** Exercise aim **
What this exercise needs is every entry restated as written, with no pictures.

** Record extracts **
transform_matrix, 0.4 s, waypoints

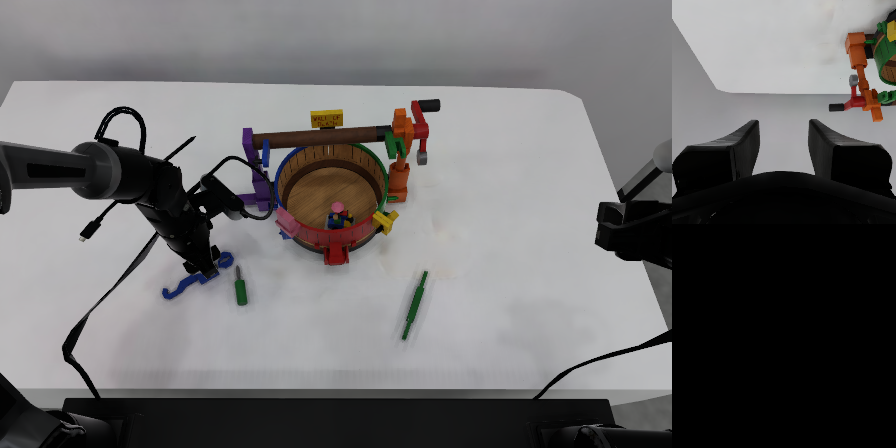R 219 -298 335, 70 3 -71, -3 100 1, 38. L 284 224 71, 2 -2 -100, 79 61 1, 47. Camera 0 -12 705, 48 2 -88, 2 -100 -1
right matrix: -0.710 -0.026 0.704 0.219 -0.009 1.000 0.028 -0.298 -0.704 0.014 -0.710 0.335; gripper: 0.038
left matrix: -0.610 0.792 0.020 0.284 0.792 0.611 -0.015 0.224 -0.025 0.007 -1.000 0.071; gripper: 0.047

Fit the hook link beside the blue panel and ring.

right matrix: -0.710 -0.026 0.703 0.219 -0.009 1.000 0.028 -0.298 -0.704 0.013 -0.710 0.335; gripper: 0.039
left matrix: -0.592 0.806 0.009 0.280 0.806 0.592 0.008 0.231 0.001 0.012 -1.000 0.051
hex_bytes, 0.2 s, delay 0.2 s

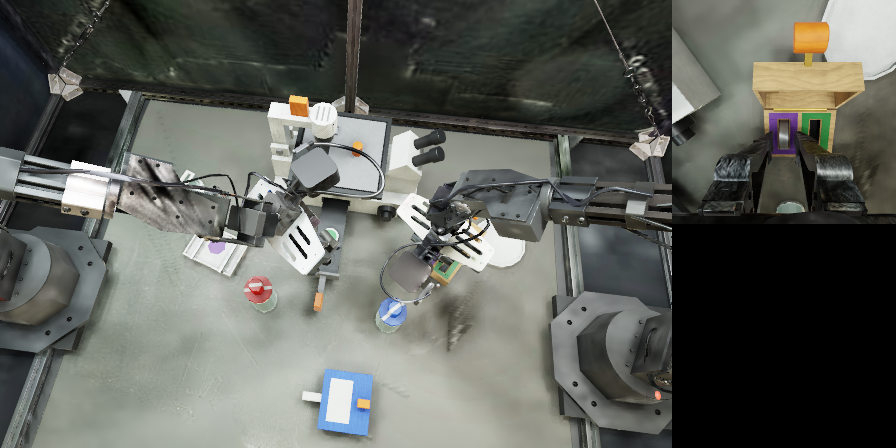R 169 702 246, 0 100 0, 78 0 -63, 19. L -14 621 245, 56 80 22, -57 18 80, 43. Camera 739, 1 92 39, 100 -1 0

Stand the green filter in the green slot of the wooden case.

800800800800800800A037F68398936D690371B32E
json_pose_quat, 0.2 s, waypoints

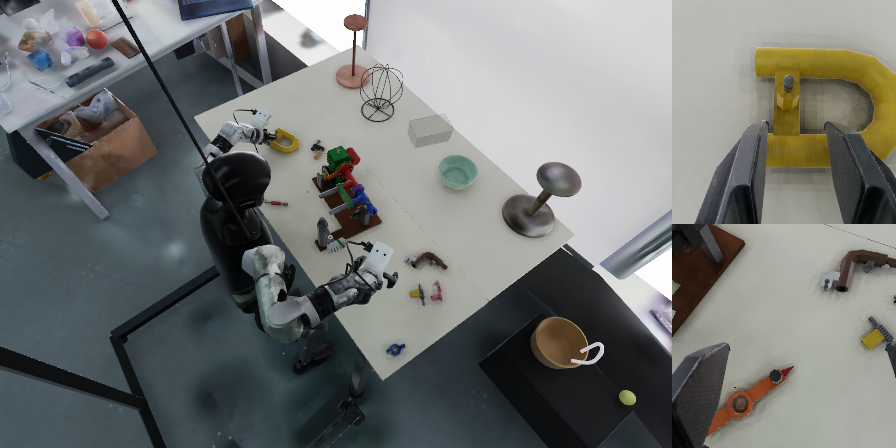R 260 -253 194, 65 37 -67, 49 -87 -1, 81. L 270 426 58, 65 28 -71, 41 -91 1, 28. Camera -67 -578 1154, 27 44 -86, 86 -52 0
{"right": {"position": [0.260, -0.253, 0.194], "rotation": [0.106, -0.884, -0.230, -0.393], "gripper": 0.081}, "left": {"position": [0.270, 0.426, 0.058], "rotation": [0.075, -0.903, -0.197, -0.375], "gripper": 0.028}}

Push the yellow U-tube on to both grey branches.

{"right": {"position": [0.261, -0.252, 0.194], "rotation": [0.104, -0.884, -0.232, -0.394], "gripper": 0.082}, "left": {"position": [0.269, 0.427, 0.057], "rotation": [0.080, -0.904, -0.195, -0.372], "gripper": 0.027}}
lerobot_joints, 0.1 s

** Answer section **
transform_matrix, 0.4 s, waypoints

R 219 -298 335, 70 3 -71, -3 100 1, 38. L 284 224 71, 2 -2 -100, 79 61 1, 47. Camera 0 -12 705, 48 2 -88, 2 -100 -1
right matrix: -0.710 -0.026 0.704 0.219 -0.009 1.000 0.028 -0.298 -0.704 0.014 -0.710 0.335; gripper: 0.038
left matrix: -0.610 0.792 0.020 0.284 0.792 0.611 -0.015 0.224 -0.025 0.007 -1.000 0.071; gripper: 0.047

Fit the hook link beside the blue panel and ring.

right matrix: -0.710 -0.026 0.703 0.219 -0.009 1.000 0.028 -0.298 -0.704 0.013 -0.710 0.335; gripper: 0.039
left matrix: -0.592 0.806 0.009 0.280 0.806 0.592 0.008 0.231 0.001 0.012 -1.000 0.051
hex_bytes, 0.2 s, delay 0.2 s

R 169 702 246, 0 100 0, 78 0 -63, 19. L -14 621 245, 56 80 22, -57 18 80, 43. Camera 739, 1 92 39, 100 -1 0

Stand the green filter in the green slot of the wooden case.

800800800800800800A037F68398936D690371B32E
json_pose_quat, 0.2 s, waypoints

R 260 -253 194, 65 37 -67, 49 -87 -1, 81. L 270 426 58, 65 28 -71, 41 -91 1, 28. Camera -67 -578 1154, 27 44 -86, 86 -52 0
{"right": {"position": [0.260, -0.253, 0.194], "rotation": [0.106, -0.884, -0.230, -0.393], "gripper": 0.081}, "left": {"position": [0.270, 0.426, 0.058], "rotation": [0.075, -0.903, -0.197, -0.375], "gripper": 0.028}}

Push the yellow U-tube on to both grey branches.

{"right": {"position": [0.261, -0.252, 0.194], "rotation": [0.104, -0.884, -0.232, -0.394], "gripper": 0.082}, "left": {"position": [0.269, 0.427, 0.057], "rotation": [0.080, -0.904, -0.195, -0.372], "gripper": 0.027}}
lerobot_joints, 0.1 s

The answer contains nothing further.